Fliegenrute mit Sinkschnur
Wenn die Wassertemperaturen im Forellensee im Winter auf wenige Grad abkühlt sind, ändern sich auch die Spielregeln beim Fliegenfischen mit der Fliegenrute. Oberflächenaktivität? Fehlanzeige. Schnelles Einstrippen? Meist wirkungslos. Wer im Winter am Forellensee erfolgreich sein möchte, muss nicht nur tief, sondern auch langsam fischen. Genau hier spielt das Fliegenfischen mit der Sinkschnur und einer speziellen Booby Montage seine größten Stärken am Forellensee aus.

Bild: Kahlstadt
Die Forellen konnten der Booby-Fliege auch bei Minus 1 Grad nicht widerstehen.

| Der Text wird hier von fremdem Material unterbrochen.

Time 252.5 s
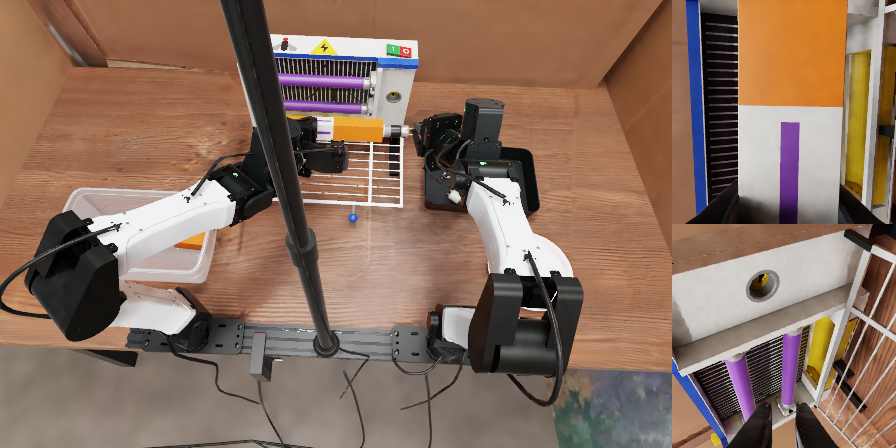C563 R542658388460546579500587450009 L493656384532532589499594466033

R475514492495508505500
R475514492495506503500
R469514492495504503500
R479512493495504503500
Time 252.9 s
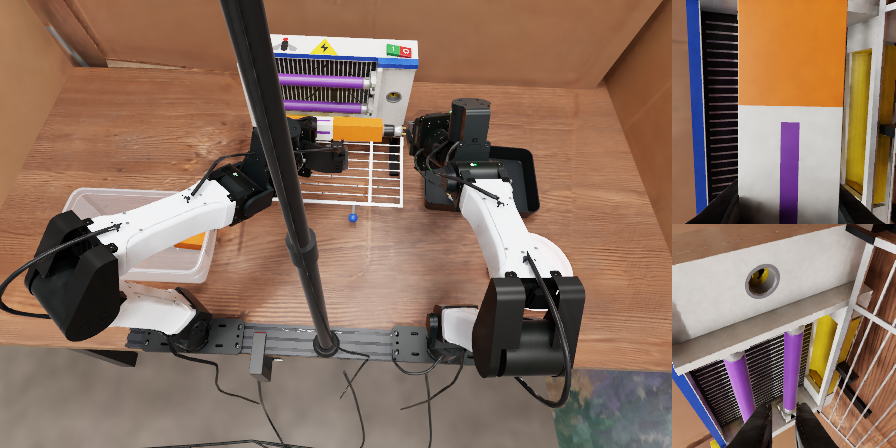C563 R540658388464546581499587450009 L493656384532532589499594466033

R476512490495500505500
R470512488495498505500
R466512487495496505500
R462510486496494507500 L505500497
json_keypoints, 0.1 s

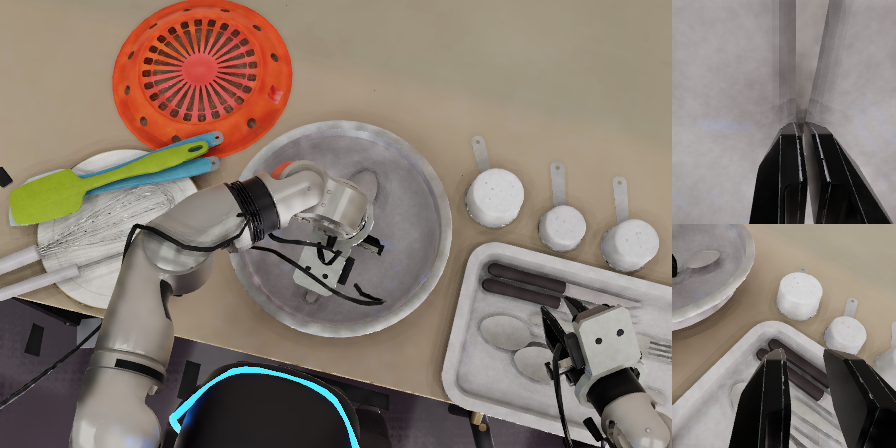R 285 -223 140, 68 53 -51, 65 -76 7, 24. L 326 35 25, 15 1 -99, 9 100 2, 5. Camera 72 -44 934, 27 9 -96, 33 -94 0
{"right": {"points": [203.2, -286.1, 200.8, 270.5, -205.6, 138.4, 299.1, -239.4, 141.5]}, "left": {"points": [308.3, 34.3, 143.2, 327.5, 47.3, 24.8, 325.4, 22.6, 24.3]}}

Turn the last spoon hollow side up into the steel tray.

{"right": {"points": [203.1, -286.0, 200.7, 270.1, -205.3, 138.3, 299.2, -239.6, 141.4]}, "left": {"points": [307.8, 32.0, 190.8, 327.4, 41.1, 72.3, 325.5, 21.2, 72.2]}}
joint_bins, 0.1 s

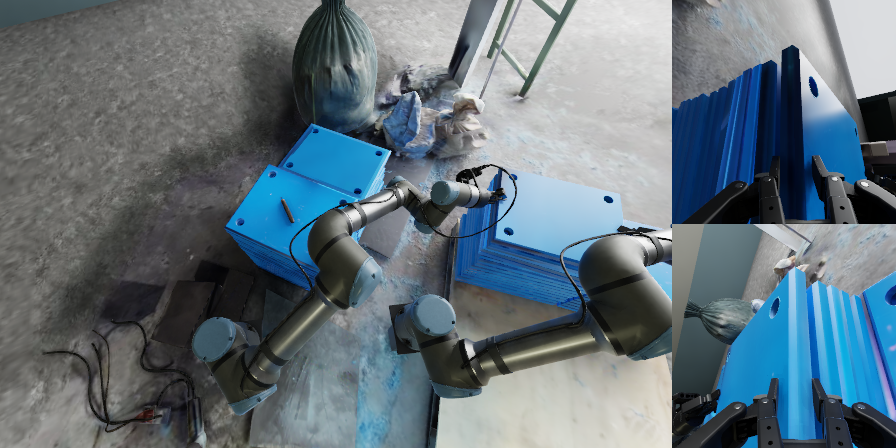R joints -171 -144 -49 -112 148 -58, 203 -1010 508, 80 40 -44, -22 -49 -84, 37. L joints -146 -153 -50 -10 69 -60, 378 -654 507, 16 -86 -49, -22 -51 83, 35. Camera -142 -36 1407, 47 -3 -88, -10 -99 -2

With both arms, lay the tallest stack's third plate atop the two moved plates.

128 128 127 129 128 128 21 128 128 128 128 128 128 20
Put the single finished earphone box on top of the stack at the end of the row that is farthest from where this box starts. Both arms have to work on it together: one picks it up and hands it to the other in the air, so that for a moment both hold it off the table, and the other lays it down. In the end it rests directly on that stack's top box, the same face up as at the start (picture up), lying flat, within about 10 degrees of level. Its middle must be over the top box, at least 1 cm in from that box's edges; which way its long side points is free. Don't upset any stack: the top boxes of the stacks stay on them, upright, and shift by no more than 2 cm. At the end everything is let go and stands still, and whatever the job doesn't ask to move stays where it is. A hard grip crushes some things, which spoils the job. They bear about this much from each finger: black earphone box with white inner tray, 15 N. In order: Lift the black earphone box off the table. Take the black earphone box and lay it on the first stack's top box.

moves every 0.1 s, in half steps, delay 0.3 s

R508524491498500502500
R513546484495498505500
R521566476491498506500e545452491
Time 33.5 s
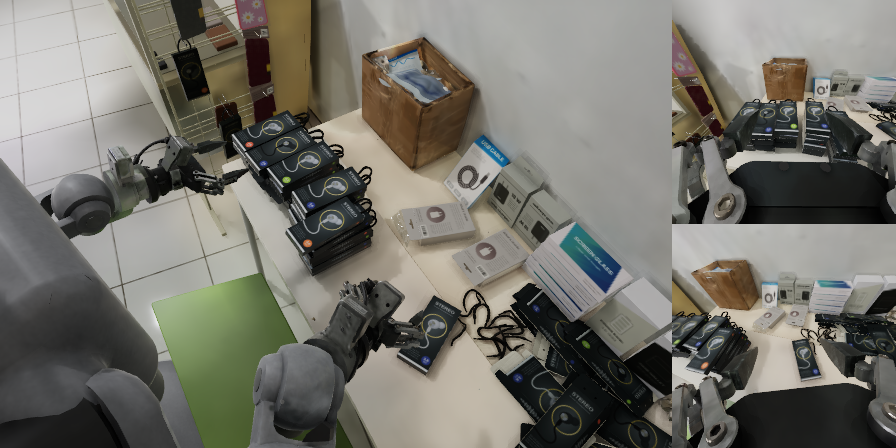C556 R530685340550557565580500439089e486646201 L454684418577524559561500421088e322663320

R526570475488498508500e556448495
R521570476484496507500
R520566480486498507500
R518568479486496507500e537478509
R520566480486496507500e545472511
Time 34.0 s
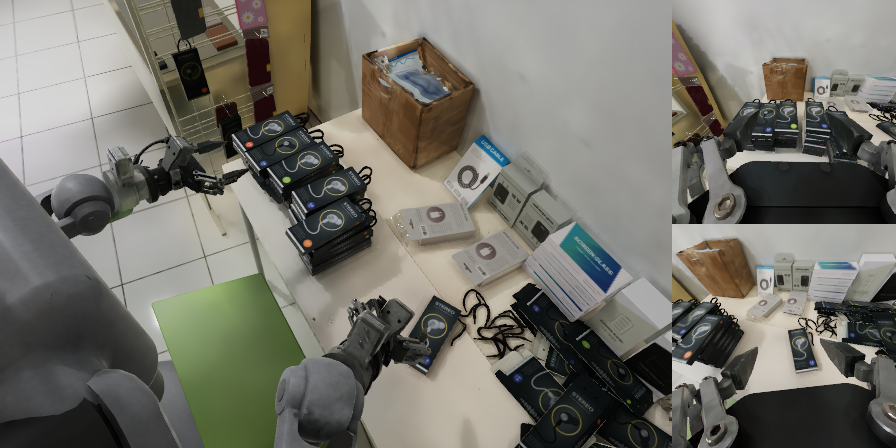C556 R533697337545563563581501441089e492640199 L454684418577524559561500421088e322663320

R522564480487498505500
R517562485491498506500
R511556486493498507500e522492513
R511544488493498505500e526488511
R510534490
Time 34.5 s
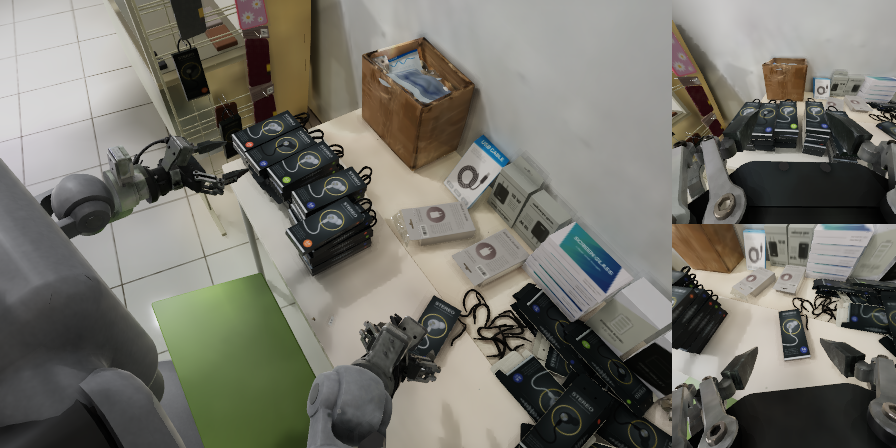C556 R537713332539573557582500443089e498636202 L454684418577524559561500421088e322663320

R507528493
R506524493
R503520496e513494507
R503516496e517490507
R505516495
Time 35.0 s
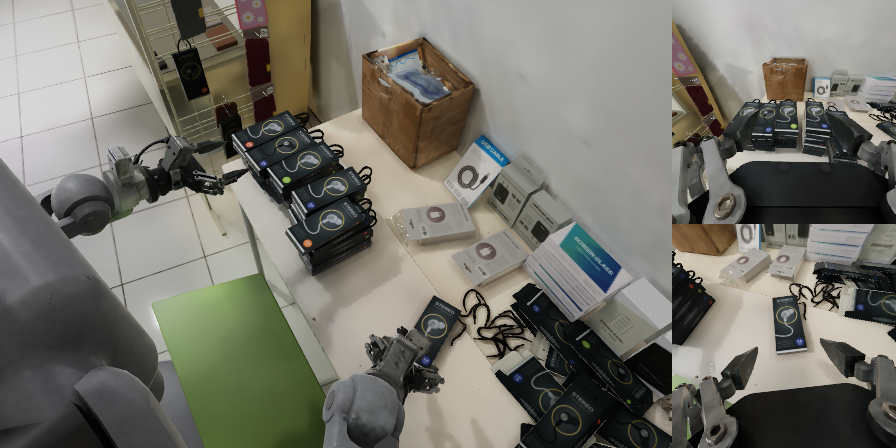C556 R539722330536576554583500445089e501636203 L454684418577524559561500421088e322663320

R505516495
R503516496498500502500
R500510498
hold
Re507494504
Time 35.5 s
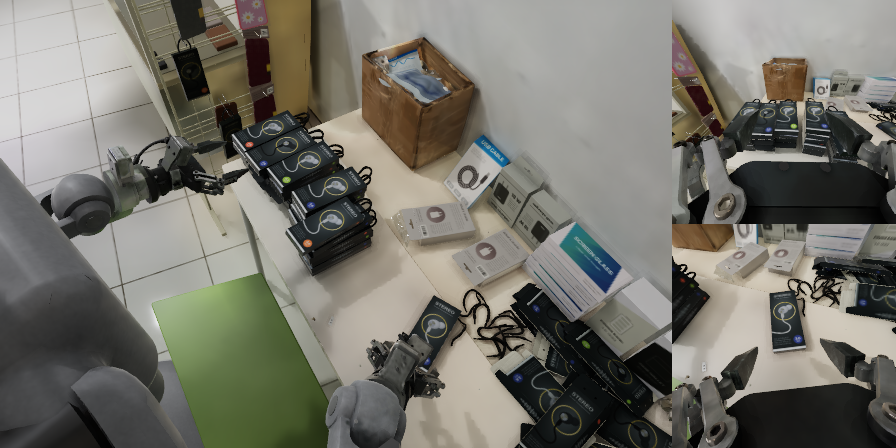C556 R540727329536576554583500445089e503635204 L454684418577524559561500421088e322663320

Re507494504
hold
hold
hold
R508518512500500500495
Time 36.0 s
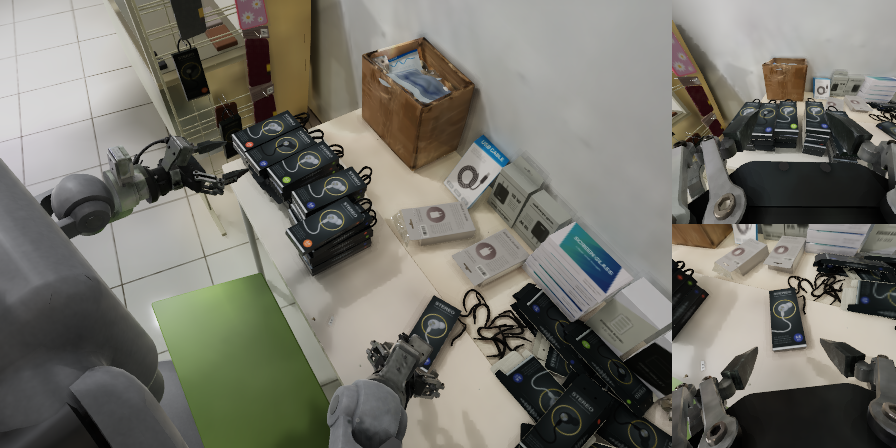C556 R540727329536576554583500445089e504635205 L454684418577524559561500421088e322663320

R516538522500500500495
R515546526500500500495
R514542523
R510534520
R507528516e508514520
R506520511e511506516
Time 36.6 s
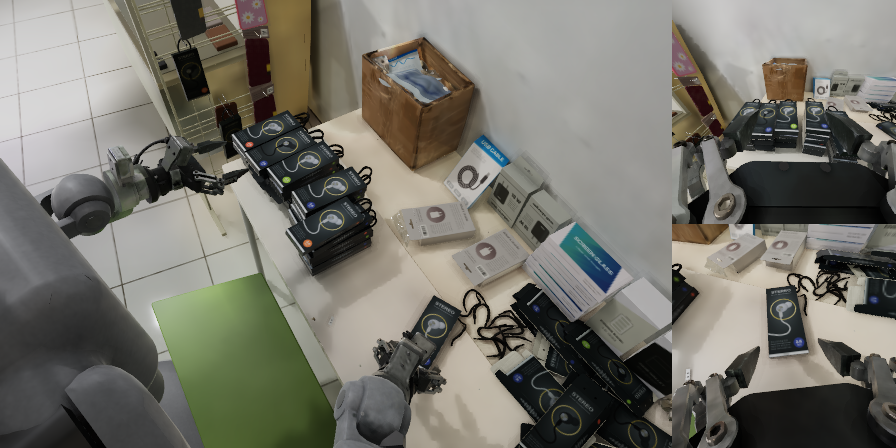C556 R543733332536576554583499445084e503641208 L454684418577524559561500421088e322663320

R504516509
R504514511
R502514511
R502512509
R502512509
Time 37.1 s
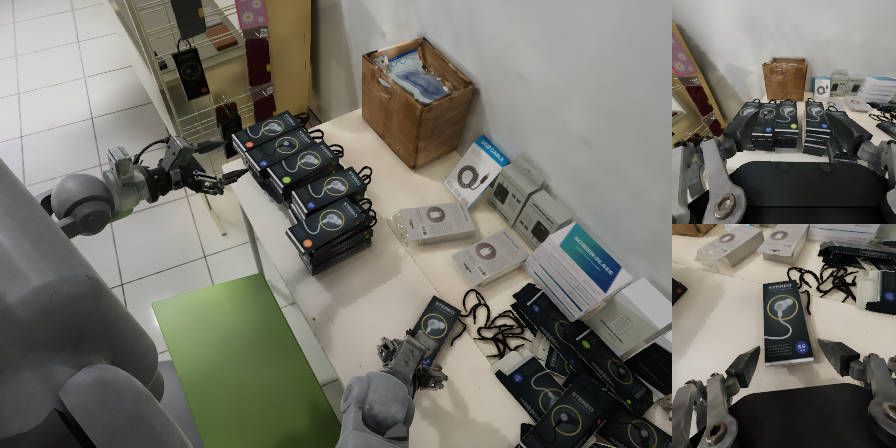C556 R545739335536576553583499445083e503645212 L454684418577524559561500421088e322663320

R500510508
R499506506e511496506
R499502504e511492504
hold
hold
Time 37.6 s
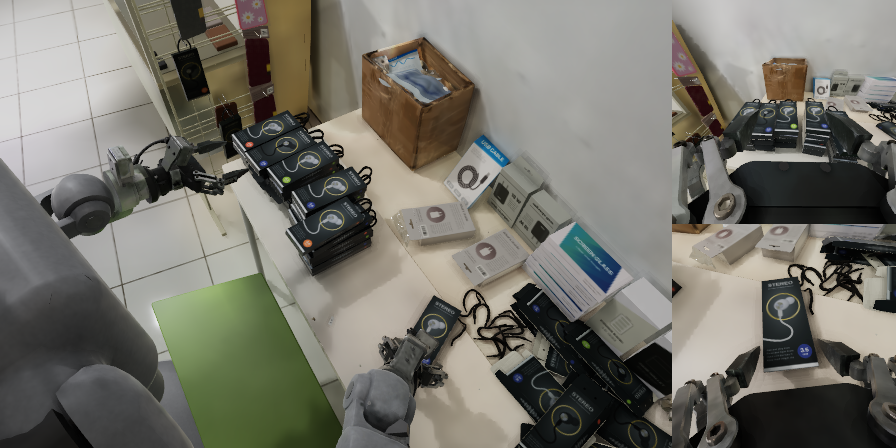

Mit der Booby tief hinunter
Im Winter halten sich die Forellen häufig sehr grundnah auf. Oft stehen sie nur 5 bis 15 cm über dem Boden. Das hat einen einfachen Grund: Dort ist die Wassertemperatur am höchsten. Klassische Nymphen oder Streamer lassen sich zwar tief anbieten, doch kaum eine Montage erlaubt es, die exakte Höhe so konstant zu halten wie die Kombination aus Gewicht und auftreibender Fliege. Ich setze im Winter bei der Fliegenrute am Forellensee auf eine Sinkschnur oder eine Schwimmschnur mit sinkender Spitze. An diese kommt ein kräftiges Vorfach von etwa 80 bis 100 cm Länge, mit einer Stärke von 0,35 bis 0,40 mm. Dadurch streckt sich die Montage besser und sinkt sauber ab. Am Ende dieses Vorfachs befestige ich eine Cheburashka-Kugel mit einem Gewicht zwischen 0,6 und 1 g. Erst danach folgt das eigentliche Tippet: 20 bis 30 cm lang, etwa 0,18 mm stark. Ganz am Ende sitzt die eigentliche Geheimwaffe am Forellensee, eine Booby Fliege.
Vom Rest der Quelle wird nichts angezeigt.